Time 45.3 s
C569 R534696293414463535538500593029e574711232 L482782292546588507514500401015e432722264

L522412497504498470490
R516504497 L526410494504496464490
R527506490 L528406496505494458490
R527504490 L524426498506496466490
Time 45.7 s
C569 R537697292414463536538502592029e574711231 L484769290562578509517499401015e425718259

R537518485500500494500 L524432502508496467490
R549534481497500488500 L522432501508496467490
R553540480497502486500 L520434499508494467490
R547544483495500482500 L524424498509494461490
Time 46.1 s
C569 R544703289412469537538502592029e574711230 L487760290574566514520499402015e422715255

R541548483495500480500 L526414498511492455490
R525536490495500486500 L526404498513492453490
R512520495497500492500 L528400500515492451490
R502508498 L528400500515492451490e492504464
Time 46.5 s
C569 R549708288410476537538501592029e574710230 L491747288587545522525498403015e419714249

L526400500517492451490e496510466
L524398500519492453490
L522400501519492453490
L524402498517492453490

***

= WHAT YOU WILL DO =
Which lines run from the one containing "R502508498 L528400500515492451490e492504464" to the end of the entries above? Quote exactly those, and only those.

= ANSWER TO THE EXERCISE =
R502508498 L528400500515492451490e492504464
Time 46.5 s
C569 R549708288410476537538501592029e574710230 L491747288587545522525498403015e419714249

L526400500517492451490e496510466
L524398500519492453490
L522400501519492453490
L524402498517492453490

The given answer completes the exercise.